A team of researchers developed a novel GPU-optimized approach that processes many k points simultaneously. This method accelerates both the application of the Kohn-Sham Hamiltonian and the solution of linear systems in Density Functional Perturbation Theory (DFPT). In tests on body centered cubic (bcc) tungsten, the new approach achieved up to six times faster calculations than the standard GPU implementation and about twice as fast as CPU-only runs, significantly reducing total computational time and core-hour costs.
Parallelizing k points on GPUs
The researchers focused on optimizing the most time-consuming operations: applying the Kohn-Sham Hamiltonian and overlap matrix to wave-functions, performing Fourier transforms, and solving the generalized eigenvalue problem in the Davidson algorithm. The key idea was to allocate as many wave-functions (k points) as GPU memory allowed and run operations for all these points in parallel. Each GPU thread handles a single wave-function or part of it, increasing the workload per GPU and improving efficiency. CUDA Fortran was used to implement both GLOBAL routines (called from the CPU) and DEVICE routines (called from other GPU threads) to achieve this fine-grained parallelization.

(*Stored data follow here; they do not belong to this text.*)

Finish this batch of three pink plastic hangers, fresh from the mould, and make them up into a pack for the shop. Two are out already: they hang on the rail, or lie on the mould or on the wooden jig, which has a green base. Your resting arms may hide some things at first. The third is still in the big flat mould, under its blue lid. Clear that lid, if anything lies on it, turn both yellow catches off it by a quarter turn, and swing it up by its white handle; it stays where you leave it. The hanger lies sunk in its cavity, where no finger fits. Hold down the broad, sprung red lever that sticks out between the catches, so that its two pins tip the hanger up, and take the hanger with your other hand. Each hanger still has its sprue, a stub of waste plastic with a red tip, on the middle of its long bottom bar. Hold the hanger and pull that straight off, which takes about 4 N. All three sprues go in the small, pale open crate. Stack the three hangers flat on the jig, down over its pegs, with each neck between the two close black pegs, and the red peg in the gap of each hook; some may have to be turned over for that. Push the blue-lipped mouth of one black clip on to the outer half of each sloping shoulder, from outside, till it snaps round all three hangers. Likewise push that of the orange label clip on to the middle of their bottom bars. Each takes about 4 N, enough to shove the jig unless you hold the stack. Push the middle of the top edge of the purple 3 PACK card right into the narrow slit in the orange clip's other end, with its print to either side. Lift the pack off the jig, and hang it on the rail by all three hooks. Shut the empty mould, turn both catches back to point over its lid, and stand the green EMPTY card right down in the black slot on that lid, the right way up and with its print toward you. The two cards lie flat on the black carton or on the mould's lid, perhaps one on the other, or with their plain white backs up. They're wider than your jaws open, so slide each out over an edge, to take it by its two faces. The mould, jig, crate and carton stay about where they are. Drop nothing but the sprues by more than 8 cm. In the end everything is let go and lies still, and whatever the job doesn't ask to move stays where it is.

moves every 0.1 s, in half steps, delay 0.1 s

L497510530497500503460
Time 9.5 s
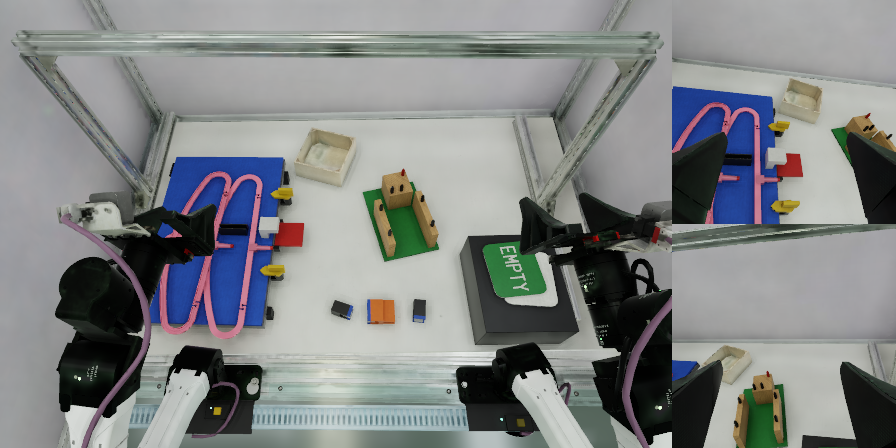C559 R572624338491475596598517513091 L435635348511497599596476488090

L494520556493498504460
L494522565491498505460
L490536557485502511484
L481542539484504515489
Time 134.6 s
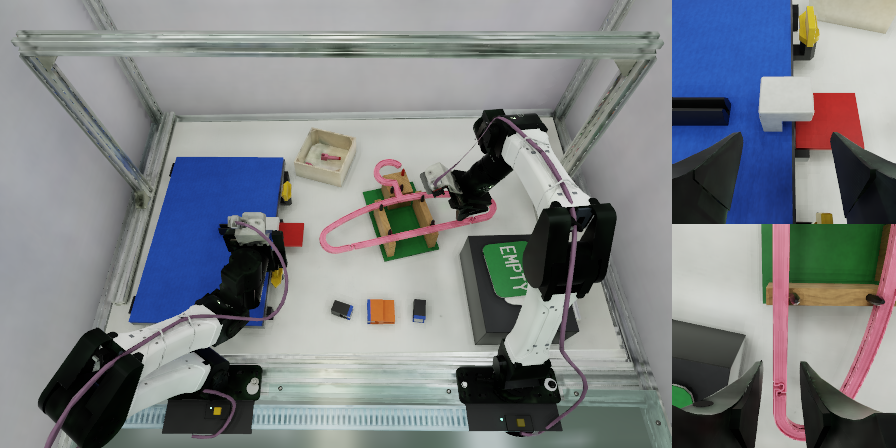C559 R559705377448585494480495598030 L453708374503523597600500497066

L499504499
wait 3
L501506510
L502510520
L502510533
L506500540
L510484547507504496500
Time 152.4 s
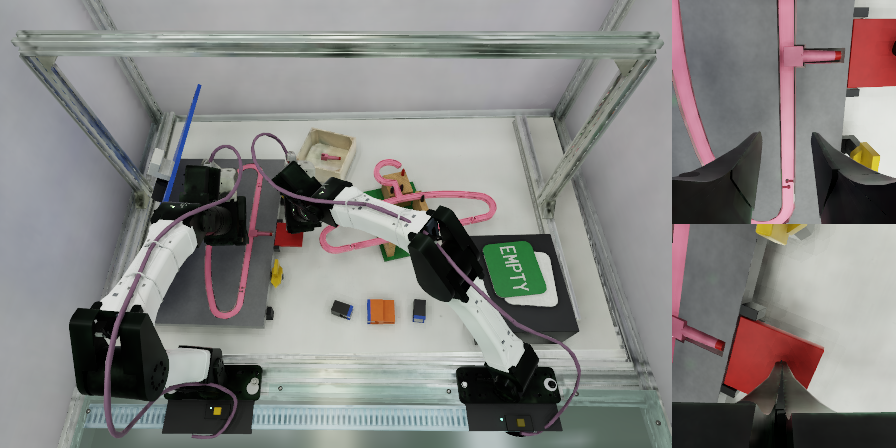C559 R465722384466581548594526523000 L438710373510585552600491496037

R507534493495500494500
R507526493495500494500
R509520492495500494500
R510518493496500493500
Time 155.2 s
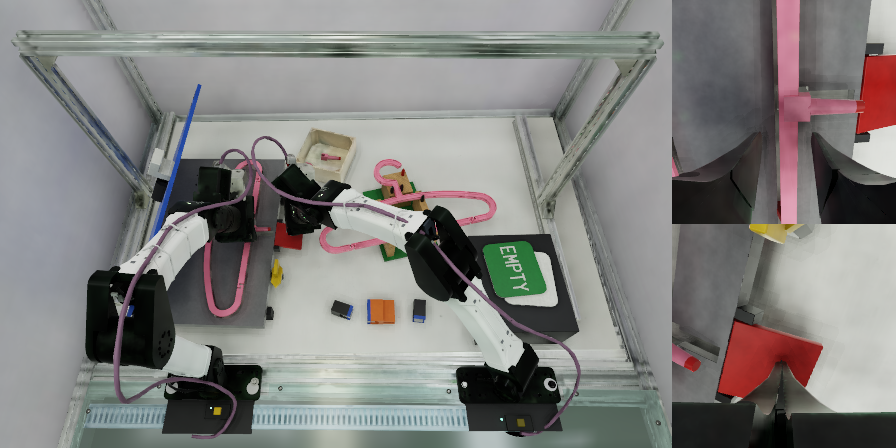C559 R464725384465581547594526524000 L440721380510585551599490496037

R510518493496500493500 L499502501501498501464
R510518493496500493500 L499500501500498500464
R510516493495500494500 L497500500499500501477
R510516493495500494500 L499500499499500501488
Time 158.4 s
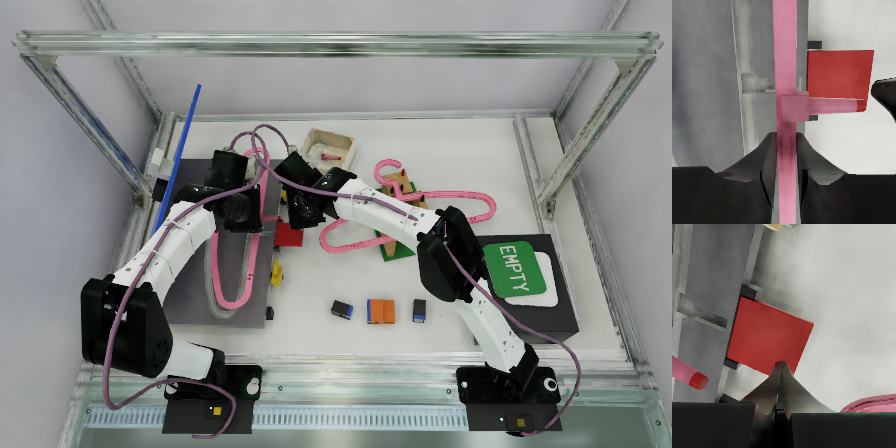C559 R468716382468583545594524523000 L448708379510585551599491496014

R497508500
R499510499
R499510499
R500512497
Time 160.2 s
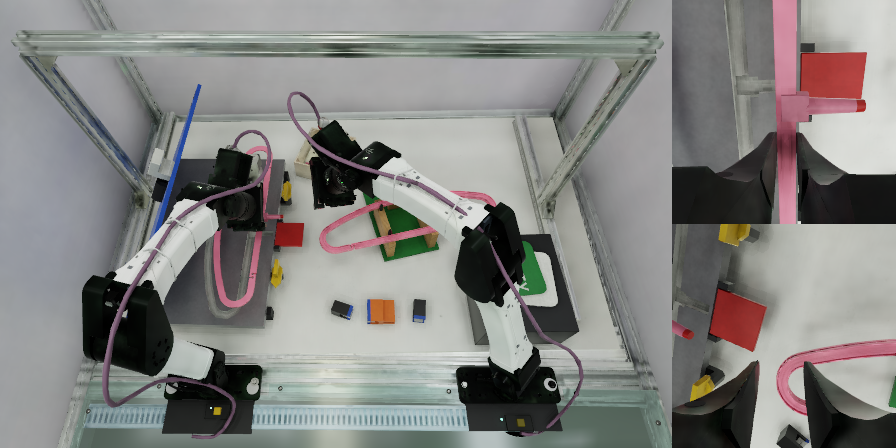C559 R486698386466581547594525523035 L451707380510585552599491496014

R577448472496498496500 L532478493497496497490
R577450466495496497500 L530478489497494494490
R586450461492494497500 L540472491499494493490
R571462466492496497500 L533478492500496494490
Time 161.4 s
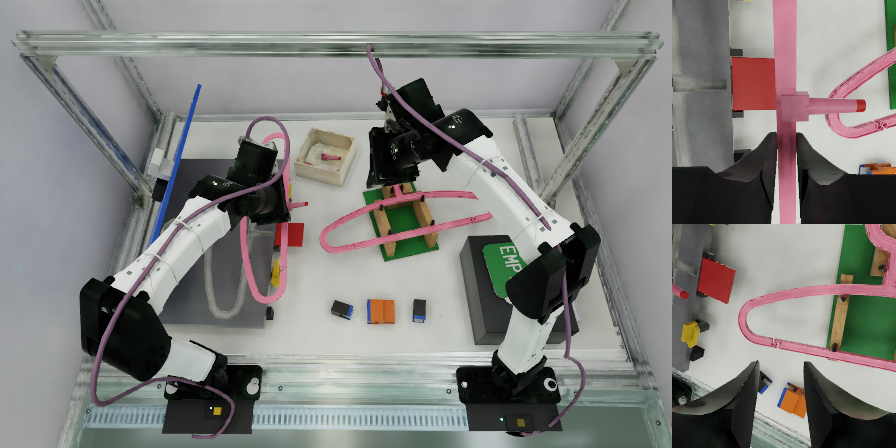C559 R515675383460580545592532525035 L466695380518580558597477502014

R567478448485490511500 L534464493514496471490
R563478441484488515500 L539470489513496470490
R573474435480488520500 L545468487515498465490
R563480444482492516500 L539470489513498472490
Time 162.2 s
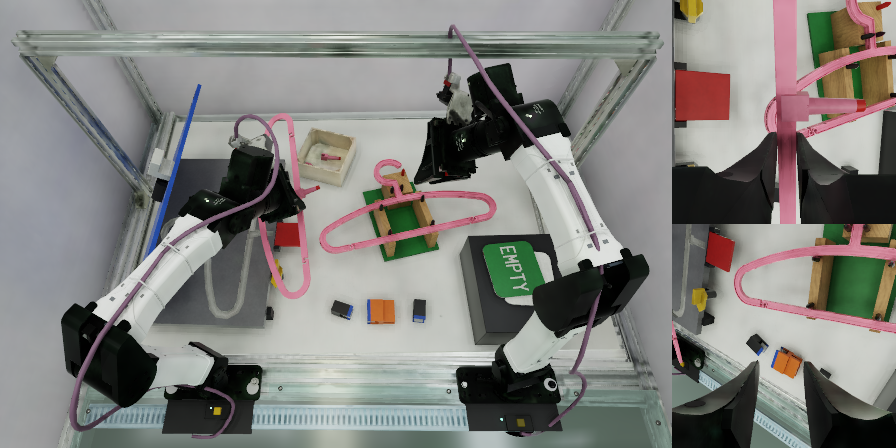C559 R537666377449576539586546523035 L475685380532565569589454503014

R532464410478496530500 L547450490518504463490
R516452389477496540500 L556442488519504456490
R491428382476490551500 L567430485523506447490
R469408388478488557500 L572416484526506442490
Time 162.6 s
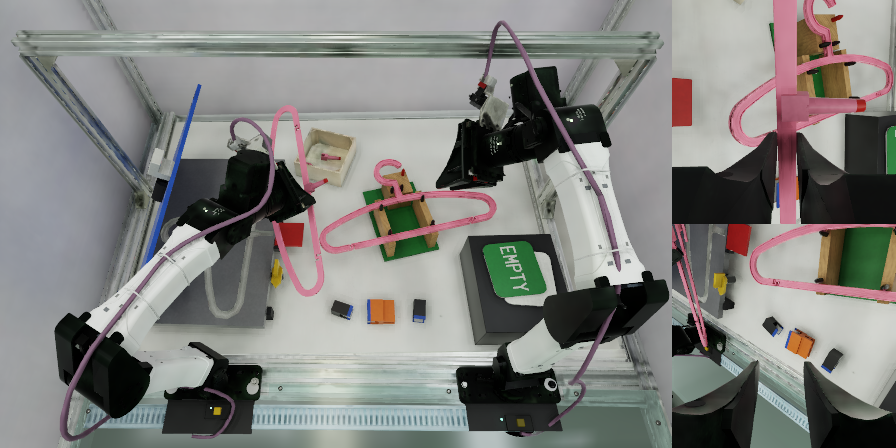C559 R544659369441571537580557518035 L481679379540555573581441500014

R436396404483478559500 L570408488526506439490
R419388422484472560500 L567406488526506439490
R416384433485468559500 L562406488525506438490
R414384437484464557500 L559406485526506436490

The team benchmarked the approach on the Leonardo supercomputer at CINECA, using up to 32 CPU cores and 8 NVIDIA Ampere GPUs per calculation node. By carefully choosing the number of k points per GPU block (Nk), they maximized GPU memory usage while ensuring the simultaneous execution of thousands of threads.
Quantum ESPRESSO with thermo_pw driver
The study relied on Quantum ESPRESSO, enhanced with the thermo_pw driver package. Thermo_pw orchestrates self-consistent DFT and DFPT calculations for phonon and elastic properties. The researchers modified Quantum ESPRESSO’s routines for Fourier transforms (FFT) and linear algebra to run as DEVICE routines directly on the GPU, overcoming the limitations of standard libraries such as cuFFT and cuSolver, which are designed for HOST calls.
Transforming CPU workflows to GPU
Expertise from the MaX community enabled the team to identify bottlenecks in FFTs, the application of nonlocal pseudopotentials, and small-matrix diagonalizations. By rewriting the FFT and LAPACK routines with DEVICE attributes, they could call them directly within GPU threads. Recursive routines, unsupported on GPUs, were replaced with iterative algorithms.
This redesign allowed multiple k points to be processed in parallel, significantly reducing GPU idle time. The approach required deep knowledge of both GPU architecture and Quantum ESPRESSO workflows, including memory allocation, thread management, and linear algebra optimization.
Benchmarking on bcc tungsten
The researchers benchmarked their method on a tungsten system with 11 bands, 32 × 32 × 32 FFT grid points, and over 182,000 k points. Key findings:
- FFT operations: Optimized GPU routines were 1.9× faster than standard GPU routines.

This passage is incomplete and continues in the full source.